Before I was set to descend to Bedlam, I met my uncle. He was the last priest of Bedlam and most recently turned Markayuq.
He stood on the dais of the monastery, petrified. He likely wouldn’t wake for a few more decades. He had a low brow and an expression of frozen concentration, as though he’d been pondering something interesting before he finished the transformation.
I’d never had a problem looking at the Markayuq. They were sacred and worshipped here. I cared for them as part of my service; waxing the leather robes, keeping their stone skin clean of dust, and making offerings. I couldn’t look at him though. It was the future’s fingernails scratching down the back of my neck.
When the two guards brought me down to the forest, my ears ached from the altitude change. My eyes adjusted to the dark below in the shade of the canopy. When I moved, I was taken aback when the air around me glowed. I waved my hand through it, leaving a golden afterimage that stayed until the wind swept it away.
‘Pollen,’ one guard explained. It was the first time either of them had spoken to me on the way down.
The walk to the village was a long one. By the time it got dark, I was shivering and had a hard time picking my way through the mangled roots of the forest floor. I tripped several times, and the guards were kind enough to pick me up.

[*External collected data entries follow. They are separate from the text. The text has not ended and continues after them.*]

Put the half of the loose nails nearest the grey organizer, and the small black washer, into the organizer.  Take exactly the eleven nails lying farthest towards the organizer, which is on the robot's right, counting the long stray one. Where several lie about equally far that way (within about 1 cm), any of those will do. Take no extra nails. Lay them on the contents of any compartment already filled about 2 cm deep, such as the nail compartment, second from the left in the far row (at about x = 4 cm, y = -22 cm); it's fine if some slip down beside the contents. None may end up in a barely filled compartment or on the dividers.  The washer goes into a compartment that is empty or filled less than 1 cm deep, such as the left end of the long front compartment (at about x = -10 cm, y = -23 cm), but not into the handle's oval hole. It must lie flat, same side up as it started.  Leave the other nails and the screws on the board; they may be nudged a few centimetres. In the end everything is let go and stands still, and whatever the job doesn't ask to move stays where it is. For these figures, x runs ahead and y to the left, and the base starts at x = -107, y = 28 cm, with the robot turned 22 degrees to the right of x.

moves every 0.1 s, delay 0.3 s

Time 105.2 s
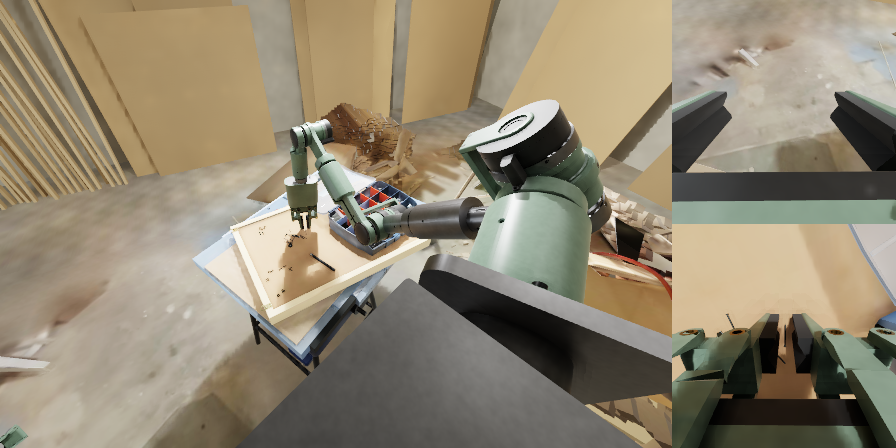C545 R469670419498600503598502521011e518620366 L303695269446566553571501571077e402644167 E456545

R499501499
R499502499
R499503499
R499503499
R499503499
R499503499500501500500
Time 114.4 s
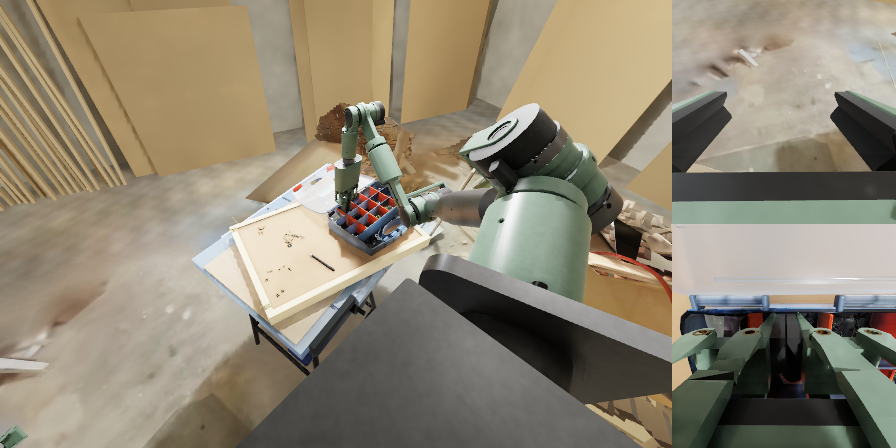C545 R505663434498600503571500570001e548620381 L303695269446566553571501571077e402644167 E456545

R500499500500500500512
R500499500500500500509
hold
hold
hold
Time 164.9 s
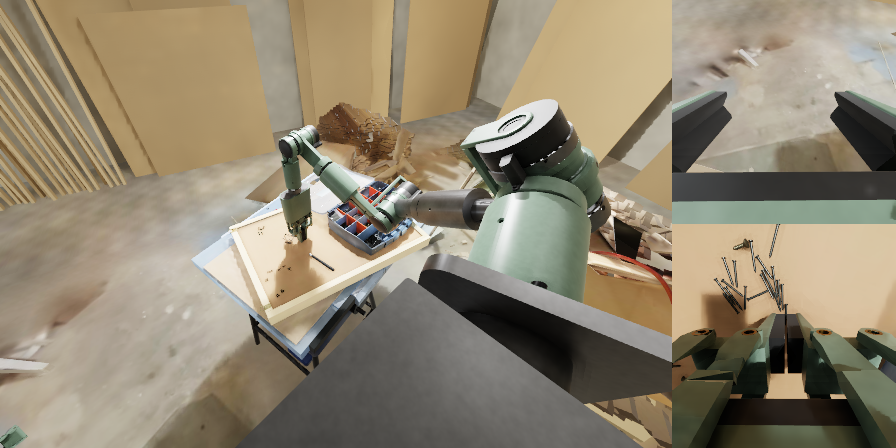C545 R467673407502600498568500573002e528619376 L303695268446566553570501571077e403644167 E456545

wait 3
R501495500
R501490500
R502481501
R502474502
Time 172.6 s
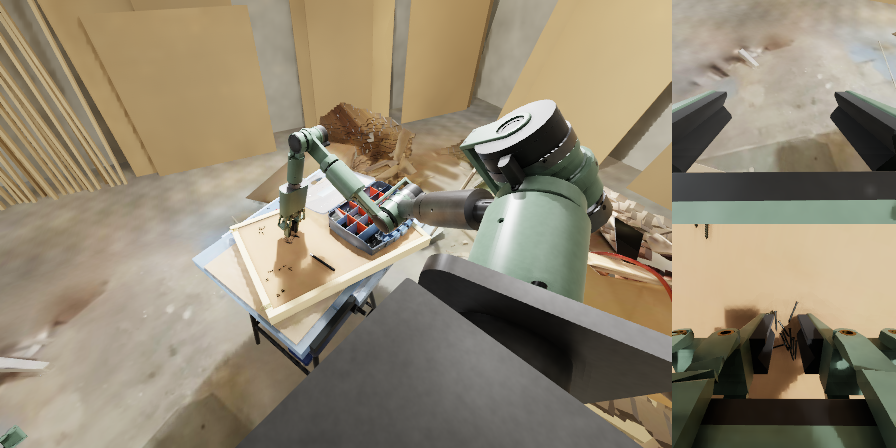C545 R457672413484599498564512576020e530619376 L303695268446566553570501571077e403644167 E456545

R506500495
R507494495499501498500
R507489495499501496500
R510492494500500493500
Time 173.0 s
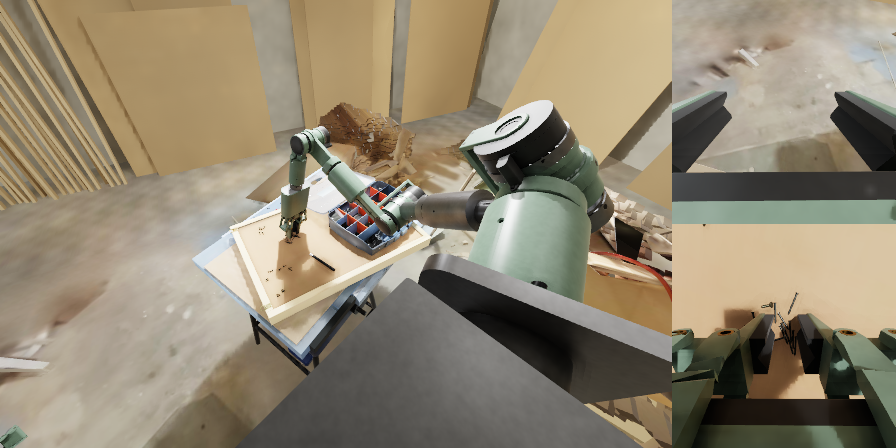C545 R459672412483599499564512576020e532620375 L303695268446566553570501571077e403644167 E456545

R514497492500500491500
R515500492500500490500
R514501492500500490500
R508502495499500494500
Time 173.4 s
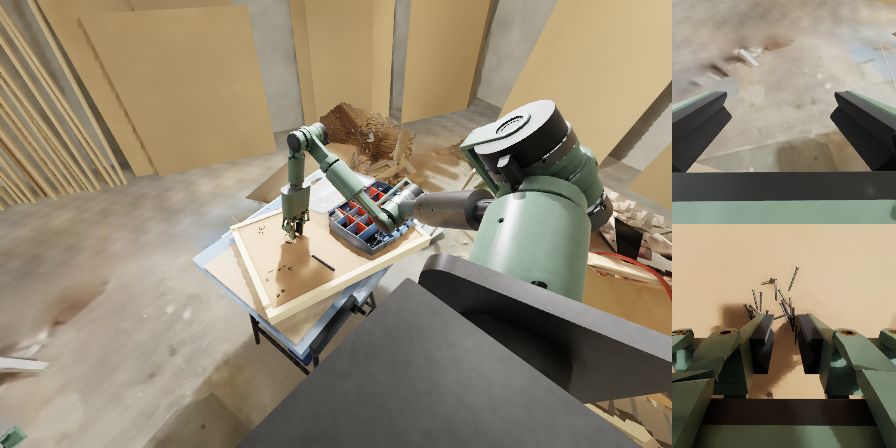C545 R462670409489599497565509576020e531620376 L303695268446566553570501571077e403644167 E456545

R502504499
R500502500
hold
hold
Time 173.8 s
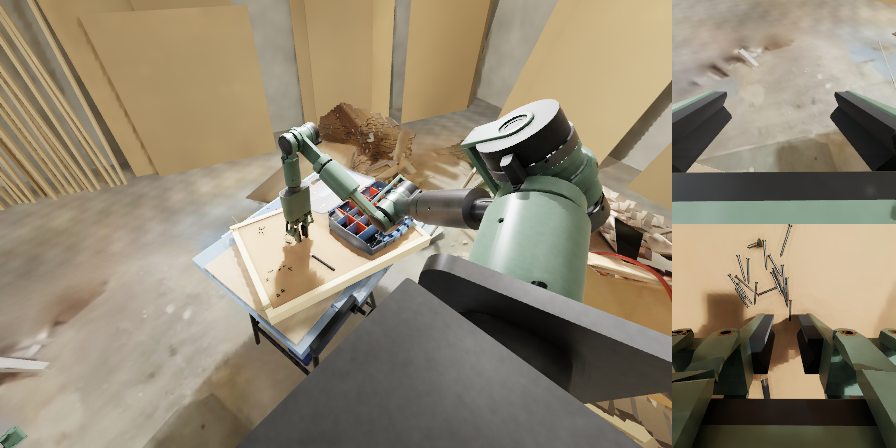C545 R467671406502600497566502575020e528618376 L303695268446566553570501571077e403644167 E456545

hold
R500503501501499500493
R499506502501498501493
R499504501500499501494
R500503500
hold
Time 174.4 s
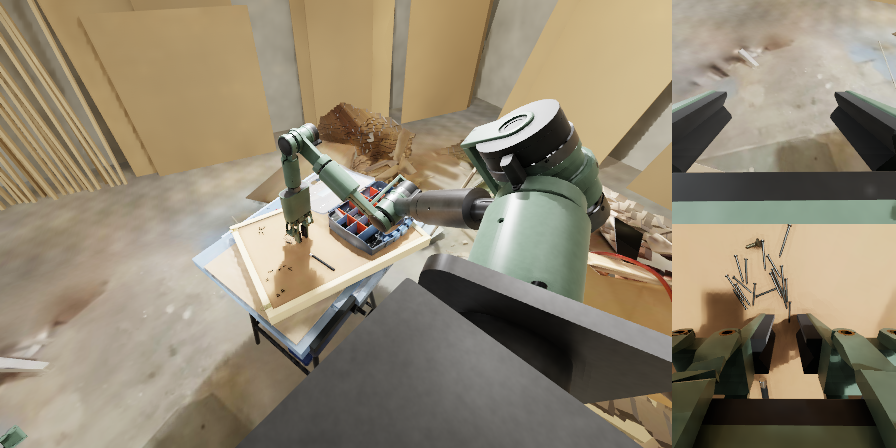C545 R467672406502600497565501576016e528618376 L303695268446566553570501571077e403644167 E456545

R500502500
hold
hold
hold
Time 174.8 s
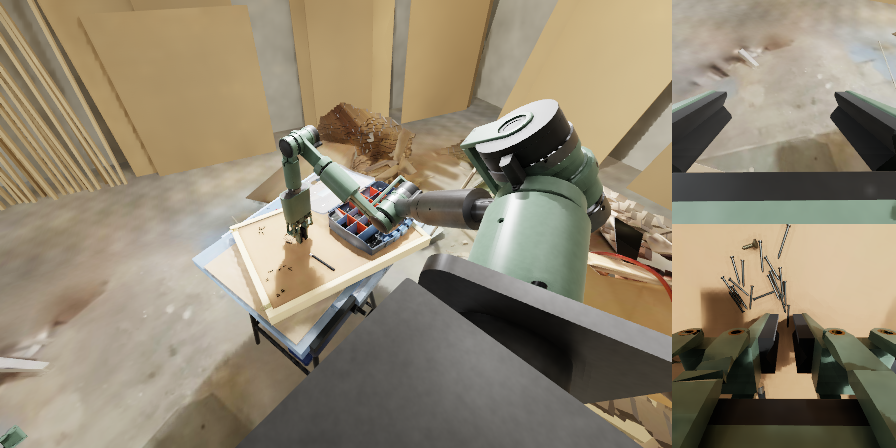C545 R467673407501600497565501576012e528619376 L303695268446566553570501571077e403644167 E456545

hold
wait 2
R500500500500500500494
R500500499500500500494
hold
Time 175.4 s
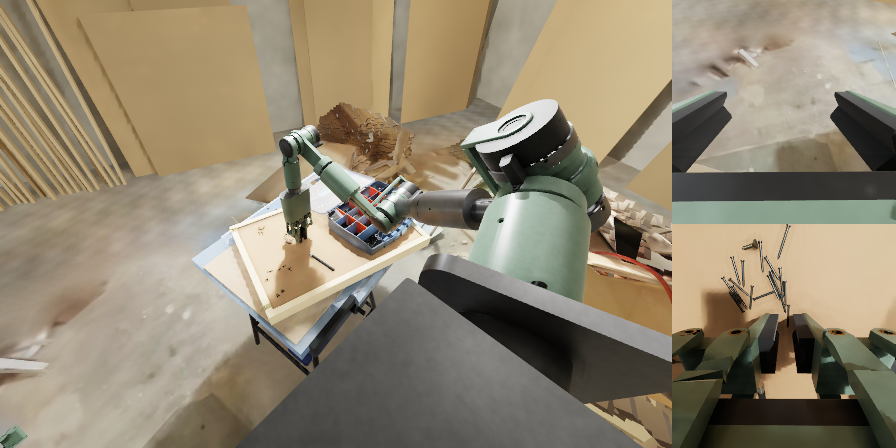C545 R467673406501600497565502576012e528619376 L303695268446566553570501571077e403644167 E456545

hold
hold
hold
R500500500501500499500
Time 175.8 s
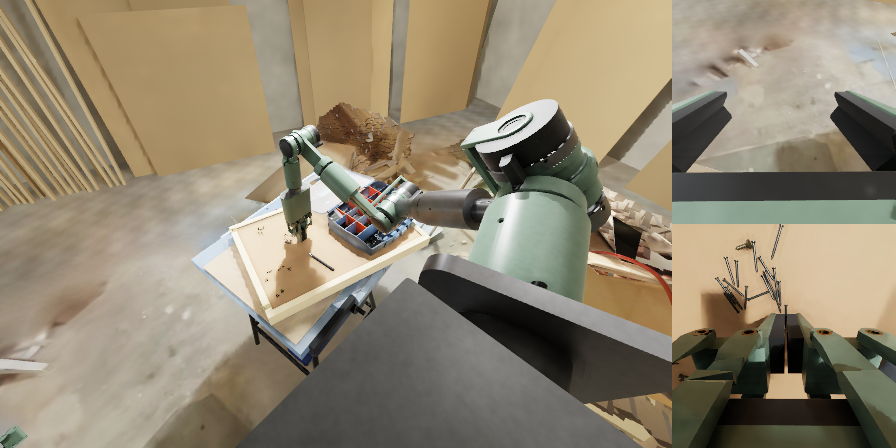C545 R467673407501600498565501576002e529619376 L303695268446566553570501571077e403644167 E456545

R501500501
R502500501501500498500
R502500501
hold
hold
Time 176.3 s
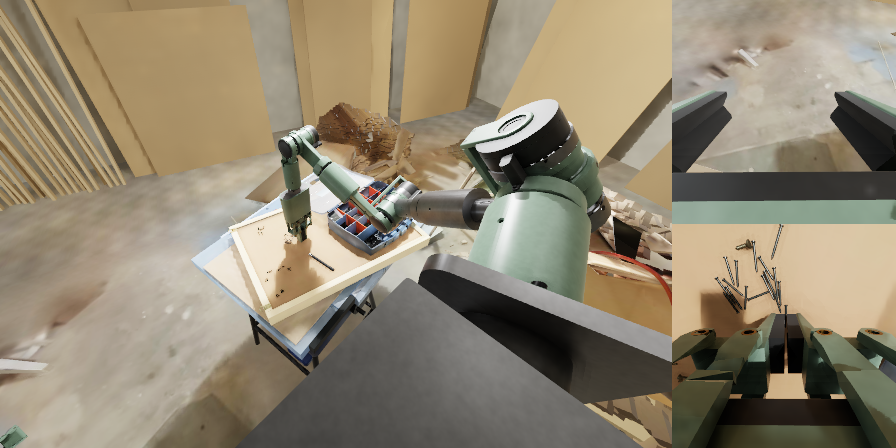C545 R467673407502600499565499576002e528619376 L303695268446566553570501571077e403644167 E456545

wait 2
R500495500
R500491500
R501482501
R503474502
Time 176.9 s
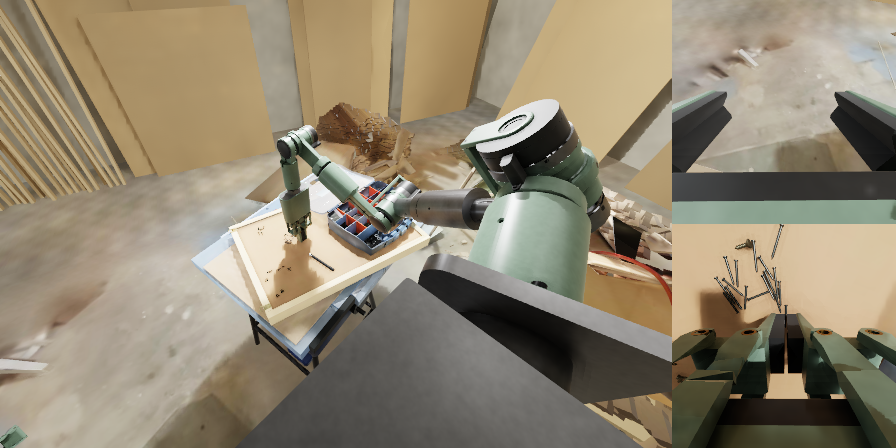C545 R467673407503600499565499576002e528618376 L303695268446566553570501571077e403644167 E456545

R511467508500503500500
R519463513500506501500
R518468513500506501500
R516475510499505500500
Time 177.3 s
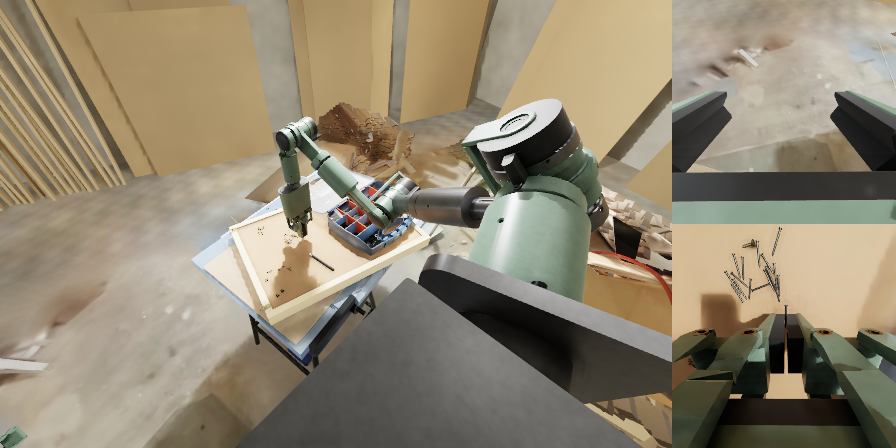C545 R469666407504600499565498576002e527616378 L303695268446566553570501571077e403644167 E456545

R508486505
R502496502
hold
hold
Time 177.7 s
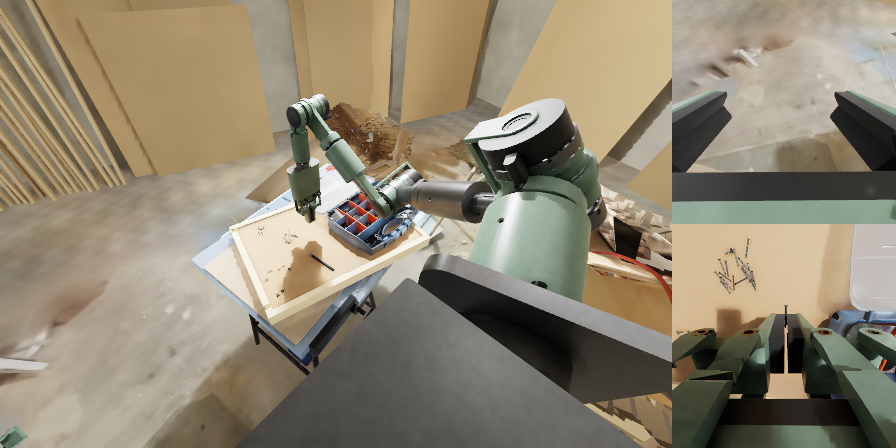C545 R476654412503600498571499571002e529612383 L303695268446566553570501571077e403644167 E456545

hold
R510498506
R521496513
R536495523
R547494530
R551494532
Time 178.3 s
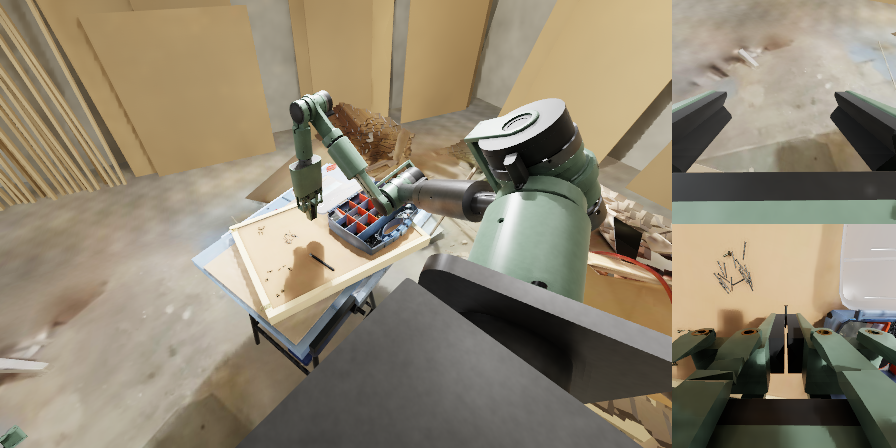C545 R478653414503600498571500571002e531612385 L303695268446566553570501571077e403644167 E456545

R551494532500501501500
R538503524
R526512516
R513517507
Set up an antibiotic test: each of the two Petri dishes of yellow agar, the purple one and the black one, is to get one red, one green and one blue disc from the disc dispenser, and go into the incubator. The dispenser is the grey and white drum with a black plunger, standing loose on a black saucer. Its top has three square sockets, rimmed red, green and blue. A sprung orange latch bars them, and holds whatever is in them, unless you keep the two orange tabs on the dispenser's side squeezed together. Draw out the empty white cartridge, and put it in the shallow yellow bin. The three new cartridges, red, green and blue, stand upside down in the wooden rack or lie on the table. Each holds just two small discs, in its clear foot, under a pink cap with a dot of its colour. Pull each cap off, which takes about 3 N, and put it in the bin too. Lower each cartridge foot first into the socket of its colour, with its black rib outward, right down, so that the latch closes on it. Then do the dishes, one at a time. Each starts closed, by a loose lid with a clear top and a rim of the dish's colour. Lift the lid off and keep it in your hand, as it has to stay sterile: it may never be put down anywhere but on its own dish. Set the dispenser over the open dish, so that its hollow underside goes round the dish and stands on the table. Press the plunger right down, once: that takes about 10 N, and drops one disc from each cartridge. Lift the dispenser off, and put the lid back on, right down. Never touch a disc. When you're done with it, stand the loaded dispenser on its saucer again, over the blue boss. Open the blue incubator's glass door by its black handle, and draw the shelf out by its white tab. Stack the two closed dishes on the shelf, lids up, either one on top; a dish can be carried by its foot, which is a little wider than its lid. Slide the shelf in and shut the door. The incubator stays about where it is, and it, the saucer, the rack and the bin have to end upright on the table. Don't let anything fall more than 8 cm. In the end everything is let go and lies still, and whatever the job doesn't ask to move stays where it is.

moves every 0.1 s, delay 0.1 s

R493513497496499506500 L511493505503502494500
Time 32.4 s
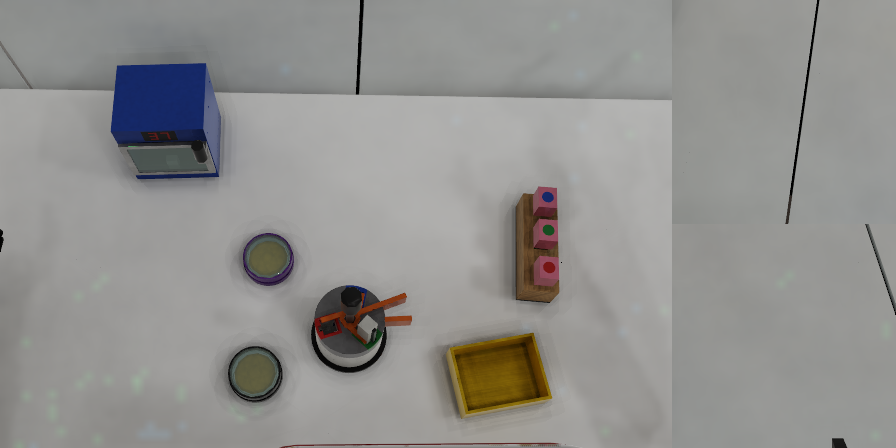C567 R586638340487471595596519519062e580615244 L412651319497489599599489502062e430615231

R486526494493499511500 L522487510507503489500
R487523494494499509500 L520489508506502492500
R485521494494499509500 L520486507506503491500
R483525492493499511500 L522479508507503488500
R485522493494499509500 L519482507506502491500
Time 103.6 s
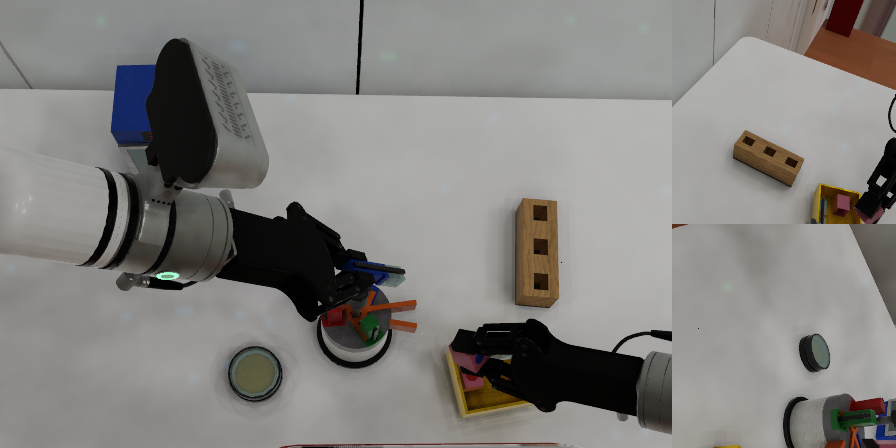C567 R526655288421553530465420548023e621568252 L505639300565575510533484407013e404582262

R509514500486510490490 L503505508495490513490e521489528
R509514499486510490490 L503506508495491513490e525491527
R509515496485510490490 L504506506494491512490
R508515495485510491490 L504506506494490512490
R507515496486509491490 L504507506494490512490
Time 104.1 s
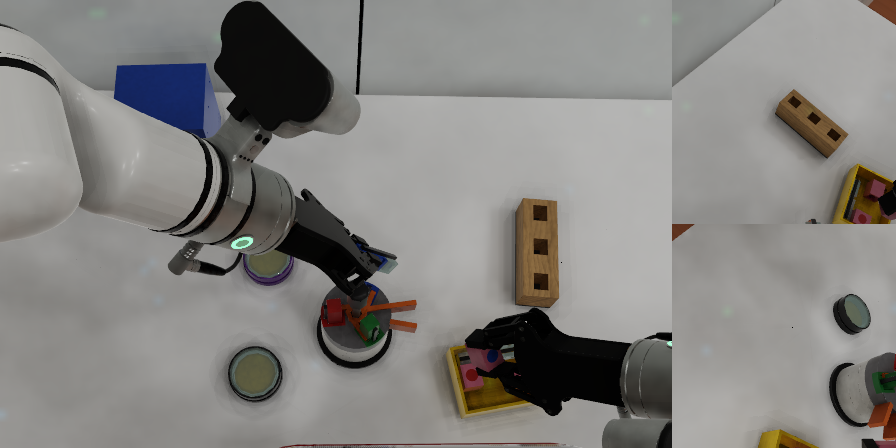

It took two hours to reach the stacks, and seeing it made me uneasy. The buildings were visibly old and ramshackle, patched hastily in ways that were sure not to last. After growing up in pristine monasteries above the mountains, this place felt like it was made from splinters.
The paths of the village were lit with lamps whose light resembled the pollen from the forest. Inside the case, instead of a metal burner for fuel, there was a mechanism that spun to keep the pollen churning.
Walking canes and chairs outfitted with wide wooden wheels were leaned against the little houses. There were no stairs anywhere, only shallow ramps.
A line of salt was drawn on the ground. If I turned my head both ways I couldn’t see where it ended in either direction. At least three Markayuq had gathered at the salt, facing the village with their backs to the forest. I stepped over, careful not to disturb the grains. When I turned around to see if the guards would follow, they stayed well behind the line.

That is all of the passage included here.